Poseur: A Memoir of Downtown New York City in the '90s by Marc Spitz

Poseur: A Memoir of Downtown New York City in the '90s by Marc Spitz

Author:Marc Spitz [Spitz, Marc]
Language: eng
Format: epub
Tags: Autobiography, Biography, Criticism, History, Music, Non-Fiction, Personal Memoirs, Popular Culture, Social Science
ISBN: 9780306821752
Google: YIhVDgAAQBAJ
Amazon: B00B77AF00
Publisher: Hachette UK
Published: 2013-02-12T00:00:00+00:00


“I want to go home.”

“Why do we have to do it there?”

“I just want to.”

“Okay, I’ll get off work.”

“You don’t have to come.”

“Are you fucking crazy?”

London. The abortion had to be in London. There were clinics in Brooklyn. There were clinics in the East Village. We could have taken care of it in an afternoon and then tried, somehow, to rebuild to what was essentially the most solid relationship either of us had known. But she was scared. She wanted the comfort of England and her family. This had all gone down in Brooklyn. Brooklyn was tainted, and, now, so were we. We were getting rid of the kid. Neither of us knew if it was a horrible sin, and I still don’t know how I feel about it all morally, but I know it certainly felt like one. We were broken. Suddenly the sex was gone; the poor dog looked vaguely shamed as I walked her in the morning, as if she were trying to say, “I know, I’m not a baby . . .”

After she got pregnant, we didn’t fuck anymore. Didn’t play music anymore either, and music in 1995 was as good as it was in 1965: a golden age. Pulp had released Different Class, which was even better than His and Hers. Radiohead had just put out The Bends, and Blur’s The Great Escape was a perfect continuation of the peak they’d hit in Park Life. Don Hill’s was still open to us every weekend. Suddenly I realized how good I’d had it. Yes, I had to toil in a bookstore, but at least there were no abortions. She went over first. We couldn’t fly together. That night I went to Don Hill’s. It was Jack’s birthday, and I told him I’d make an appearance. He was the only one I’d told.

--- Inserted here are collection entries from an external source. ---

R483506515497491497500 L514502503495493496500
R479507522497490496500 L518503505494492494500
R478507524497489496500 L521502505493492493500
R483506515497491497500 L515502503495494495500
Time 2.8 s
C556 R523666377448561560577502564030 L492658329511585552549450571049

“Maybe they’re killing that baby right now, Girl,” he said as DJ Miss Guy cued up the new Soundgarden song “Pretty Noose.”

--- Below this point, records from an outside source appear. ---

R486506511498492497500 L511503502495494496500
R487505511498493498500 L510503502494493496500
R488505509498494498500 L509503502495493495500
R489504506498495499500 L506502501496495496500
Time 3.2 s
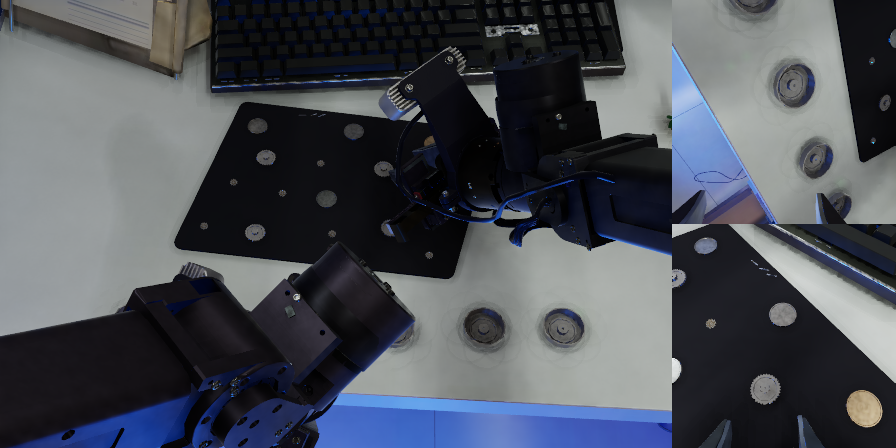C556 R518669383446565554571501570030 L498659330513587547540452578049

Things ended with Alex soon after. The procedure in the hospital there was complicated, and she got very sick. This isn’t some comment on the National Health Service. I just know she was healthy going in, and within an hour she was pale and sweaty and vomiting, unable to keep down simple beef consommé as she shook and moaned under a sheet. I paced and chain-smoked in the waiting room and, once it was clear she would have to stay overnight, had an awkward early supper with her mother.

“So, what year did you graduate?” she asked.

“Um . . . ’92.”

“Ah.”

The rest of Britain seemed obsessed with who was going to win the singles-chart battle between Blur or Oasis. It was on the evening news. I couldn’t give less of a shit. Once Alex was released from the hospital, I would lock myself in the family’s little bathroom with its weird porcelain tub and handheld shower, bury my face in my hands, and sob. I was on heroin again inside of a month. Alex dumped me.